Les tenanciers des lieux de loisir ont tous sollicité la levée ou au moins l’allègement du couvre-feu nocturne, instauré par l’ancien régime, dans le cadre de la lutte contre la pandémie de Covid-19. Et le colonel Mamadi Doumbouya a accédé à cette demande, en allégeant le couvre-feu. Au lieu de 22h, cette mesure commence maintenant à 00h et s’étend jusqu’à 4h du matin.

Le CNRD justifie ce réaménagement par le recul de la pandémie de Covid-19, qui se traduit par la baisse du nombre de contaminations, la baisse du nombre de décès et du taux d’occupation des lits. « Face à cette situation, les mesures d’urgence sanitaire ont été révisées, en concertation avec l’agence nationale de sécurité sanitaire, le conseil scientifique et le ministère de la santé, comme suit :

Le couvre-feu est allégé de 00h à 4h du matin. Les mesures barrières sanitaires (port des bavettes, lavage des mains, distanciation physique) sont maintenues. Les regroupements et les manifestations de masse, sont subordonnés à la mise en place d’un dispositif du port des bavettes, de contrôle de l’état vaccinal. Le transport des corps de Conakry pour l’intérieur du pays est placé sous la responsabilité de la Croix-Rouge guinéenne.

Le contrôle sanitaire dans les points d’entrée et de sortie reste maintenu. Le test PCR pour les passagers se rendant à l’extérieur du pays reste en vigueur, conformément aux orientations de l’organisation ouest-africaine de la santé et du règlement sanitaire international.
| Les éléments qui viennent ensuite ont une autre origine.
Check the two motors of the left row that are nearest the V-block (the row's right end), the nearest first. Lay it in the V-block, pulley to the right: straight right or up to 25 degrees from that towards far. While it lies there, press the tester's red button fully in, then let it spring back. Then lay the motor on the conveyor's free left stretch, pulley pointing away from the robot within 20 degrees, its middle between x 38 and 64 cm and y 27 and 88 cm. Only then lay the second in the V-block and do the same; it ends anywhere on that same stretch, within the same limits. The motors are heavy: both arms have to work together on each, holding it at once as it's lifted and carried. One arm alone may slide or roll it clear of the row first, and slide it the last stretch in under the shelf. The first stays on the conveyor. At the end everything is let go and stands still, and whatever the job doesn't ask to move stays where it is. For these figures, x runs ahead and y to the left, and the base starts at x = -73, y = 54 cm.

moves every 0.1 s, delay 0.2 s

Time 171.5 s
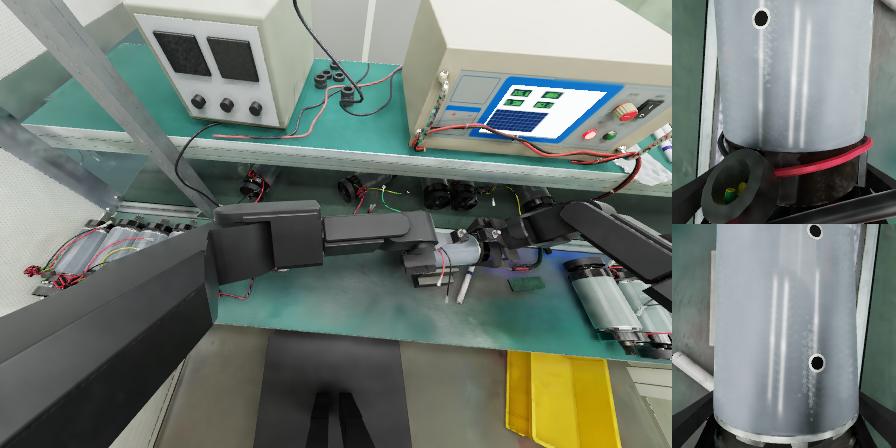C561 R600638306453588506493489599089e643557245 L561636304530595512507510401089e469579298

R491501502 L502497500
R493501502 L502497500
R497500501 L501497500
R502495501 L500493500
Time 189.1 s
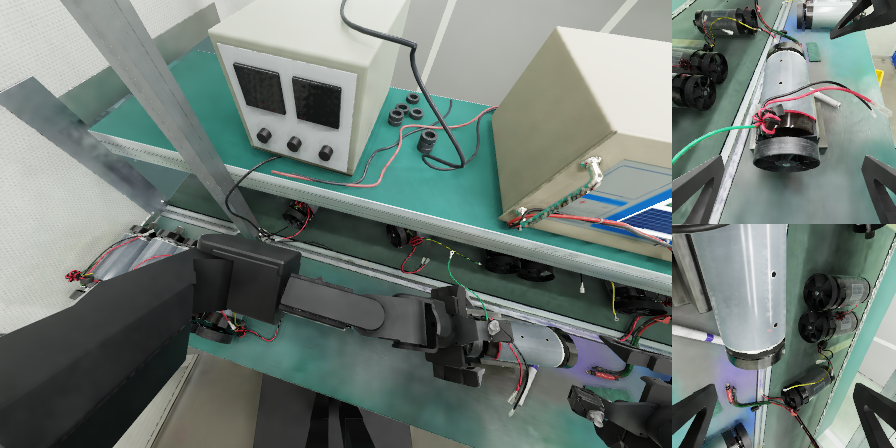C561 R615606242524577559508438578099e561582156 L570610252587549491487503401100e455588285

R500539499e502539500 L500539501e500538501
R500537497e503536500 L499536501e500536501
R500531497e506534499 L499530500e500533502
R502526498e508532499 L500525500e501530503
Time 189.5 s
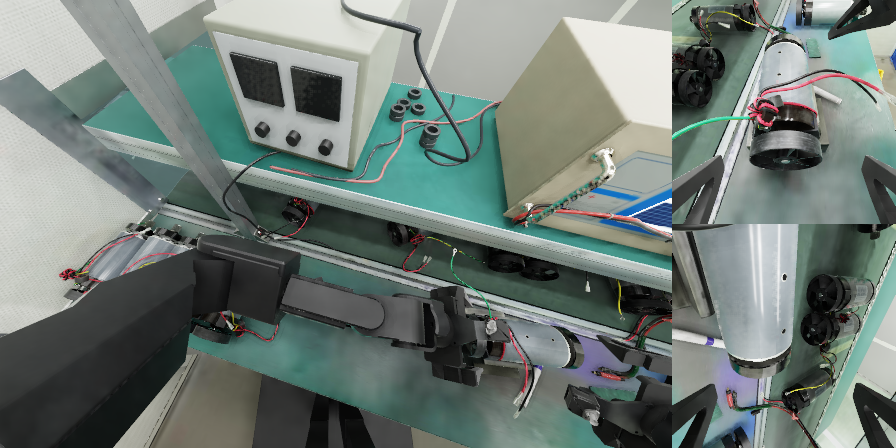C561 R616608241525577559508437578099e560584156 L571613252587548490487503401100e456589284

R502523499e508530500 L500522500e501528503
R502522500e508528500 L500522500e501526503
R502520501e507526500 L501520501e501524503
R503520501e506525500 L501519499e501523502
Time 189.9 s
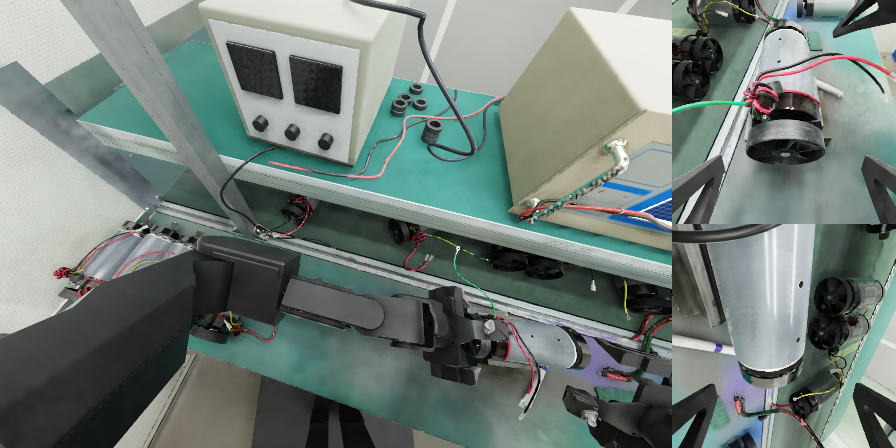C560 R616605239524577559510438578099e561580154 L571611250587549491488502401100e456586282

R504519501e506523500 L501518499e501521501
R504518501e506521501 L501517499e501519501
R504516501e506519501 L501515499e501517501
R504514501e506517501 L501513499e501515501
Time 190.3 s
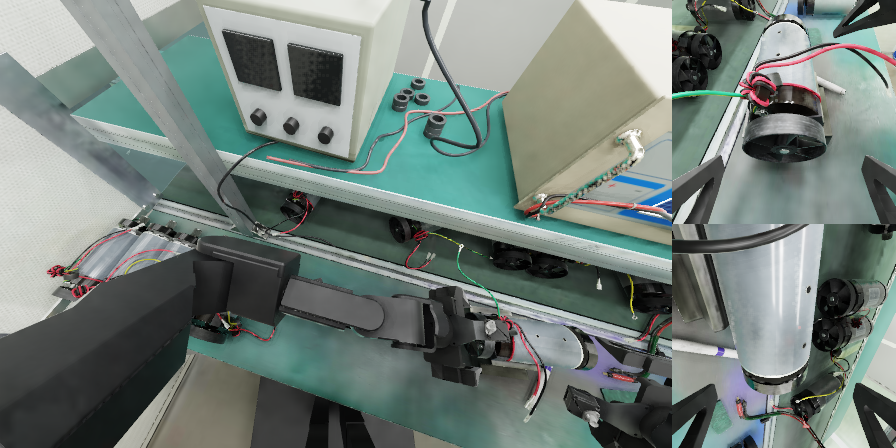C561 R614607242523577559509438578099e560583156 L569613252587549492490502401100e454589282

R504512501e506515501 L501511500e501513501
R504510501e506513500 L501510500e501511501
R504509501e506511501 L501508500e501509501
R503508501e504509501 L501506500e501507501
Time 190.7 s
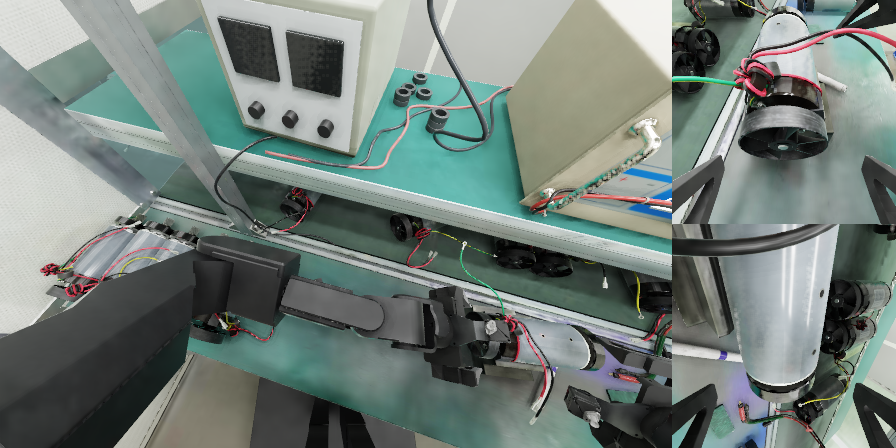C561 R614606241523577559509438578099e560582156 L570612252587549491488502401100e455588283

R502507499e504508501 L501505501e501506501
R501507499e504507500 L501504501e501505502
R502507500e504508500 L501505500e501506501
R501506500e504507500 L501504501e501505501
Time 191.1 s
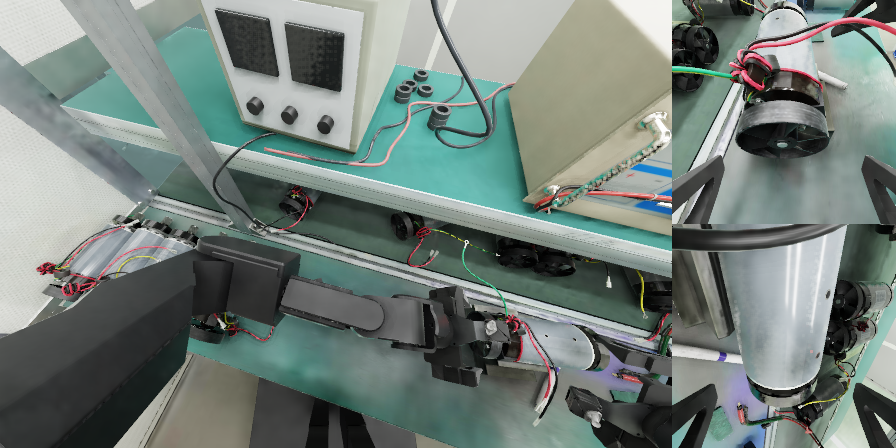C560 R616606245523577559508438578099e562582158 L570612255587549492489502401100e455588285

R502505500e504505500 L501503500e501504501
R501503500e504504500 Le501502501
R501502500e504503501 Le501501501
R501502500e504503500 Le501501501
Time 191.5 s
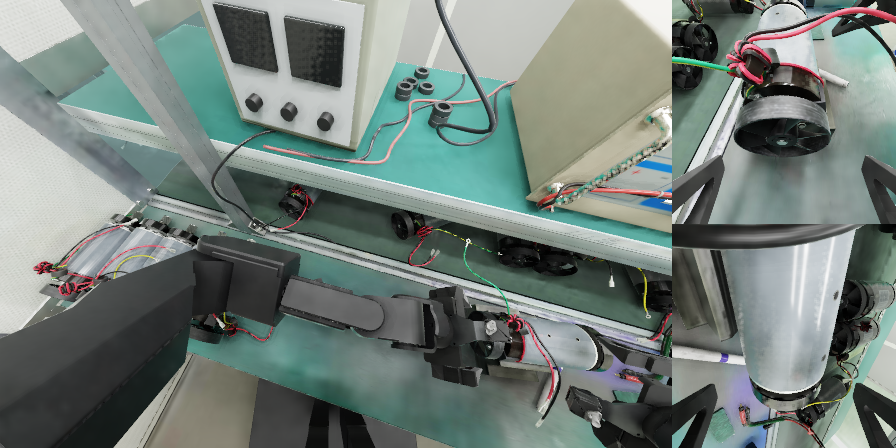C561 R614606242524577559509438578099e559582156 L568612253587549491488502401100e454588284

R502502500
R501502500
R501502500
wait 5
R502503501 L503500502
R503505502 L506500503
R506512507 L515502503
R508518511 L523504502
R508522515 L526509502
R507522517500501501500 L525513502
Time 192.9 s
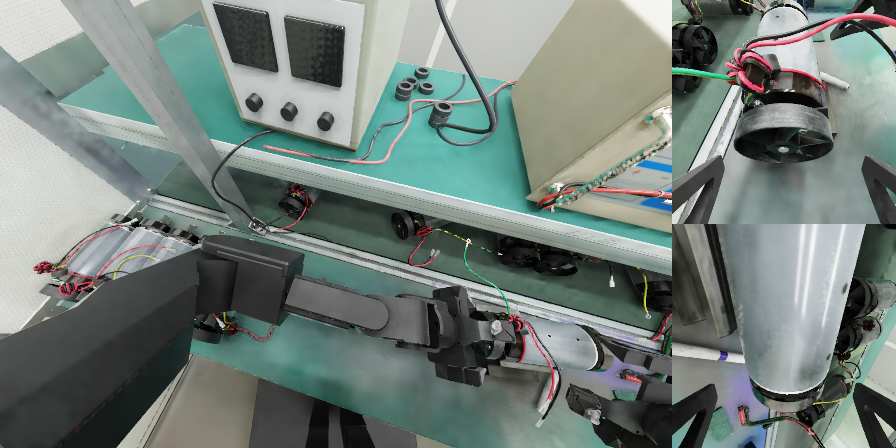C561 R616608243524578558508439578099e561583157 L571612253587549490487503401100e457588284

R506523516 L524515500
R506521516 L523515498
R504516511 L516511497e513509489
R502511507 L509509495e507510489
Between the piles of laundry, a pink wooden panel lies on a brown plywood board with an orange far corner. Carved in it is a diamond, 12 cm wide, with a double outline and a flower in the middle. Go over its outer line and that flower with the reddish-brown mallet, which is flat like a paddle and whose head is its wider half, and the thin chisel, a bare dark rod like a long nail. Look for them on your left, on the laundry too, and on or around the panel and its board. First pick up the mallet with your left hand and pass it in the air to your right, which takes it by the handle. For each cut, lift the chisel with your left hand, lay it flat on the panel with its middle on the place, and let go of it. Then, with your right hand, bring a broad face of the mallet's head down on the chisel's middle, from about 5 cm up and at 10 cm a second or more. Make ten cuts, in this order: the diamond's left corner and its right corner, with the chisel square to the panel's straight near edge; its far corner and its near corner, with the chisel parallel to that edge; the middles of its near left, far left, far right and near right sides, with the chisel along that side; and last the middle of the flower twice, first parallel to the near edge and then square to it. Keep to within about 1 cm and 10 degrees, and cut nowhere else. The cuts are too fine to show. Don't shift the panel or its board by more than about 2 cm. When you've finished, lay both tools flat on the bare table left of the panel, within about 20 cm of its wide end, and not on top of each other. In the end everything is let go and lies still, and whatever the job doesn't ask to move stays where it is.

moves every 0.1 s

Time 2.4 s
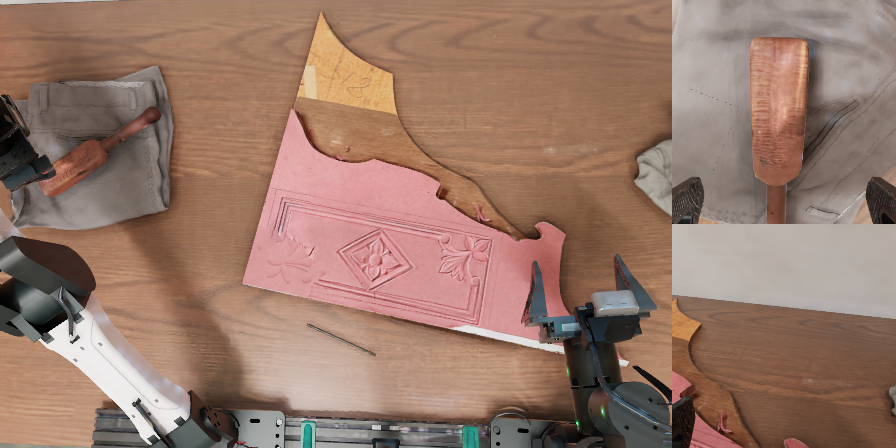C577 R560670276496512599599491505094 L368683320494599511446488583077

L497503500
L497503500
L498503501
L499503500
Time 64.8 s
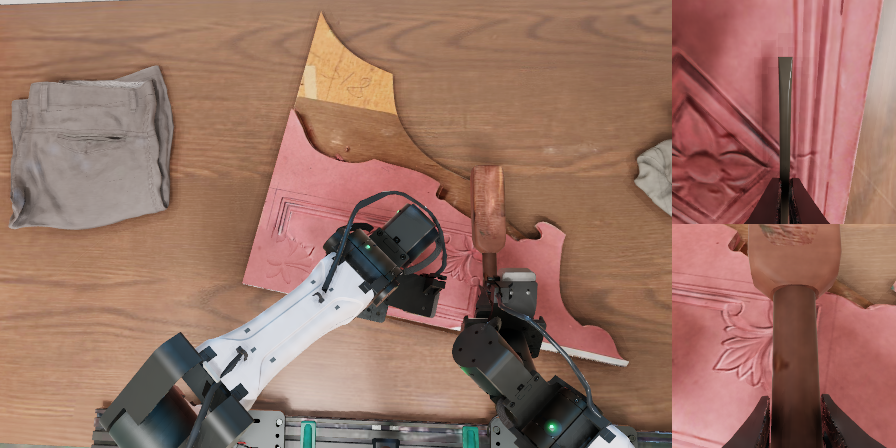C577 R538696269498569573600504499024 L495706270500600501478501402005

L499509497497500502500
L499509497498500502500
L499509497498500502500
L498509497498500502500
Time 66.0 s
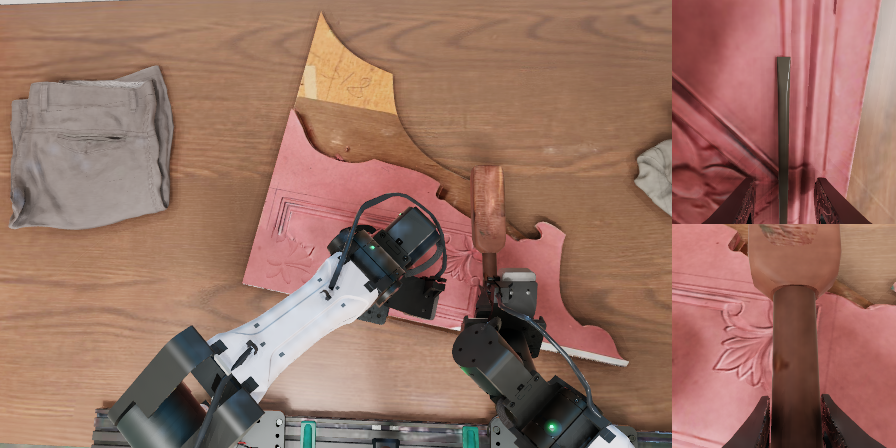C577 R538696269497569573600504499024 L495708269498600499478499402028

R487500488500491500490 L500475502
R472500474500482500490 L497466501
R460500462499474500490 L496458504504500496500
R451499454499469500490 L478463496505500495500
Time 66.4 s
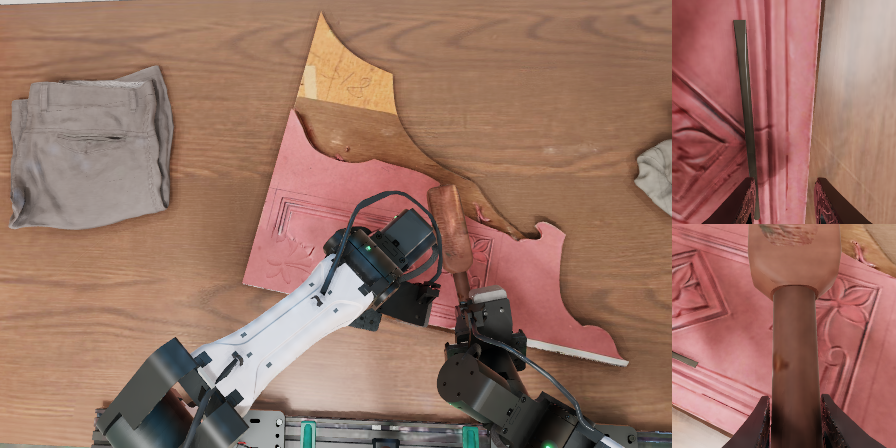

L’accès aux lieux publics : départements ministériels, centres culturels, hôtels, motels, etc. et les voyages interurbains sont subordonnés à la présentation d’un pass vaccinal ou un test PCR ou TDR négatif d’une validité de 5 jours », a annoncé le CNRD.

Les autorités guinéennes précisent que ces mesures entrent en vigueur à compter du 27 septembre 2021 et préviennent que « tout manquement ou non-respect des présentes mesures fera l’objet de sanctions disciplinaires, allant de la verbalisation, l’interdiction voire la fermeture du centre ou lieu de l’événement su cité ».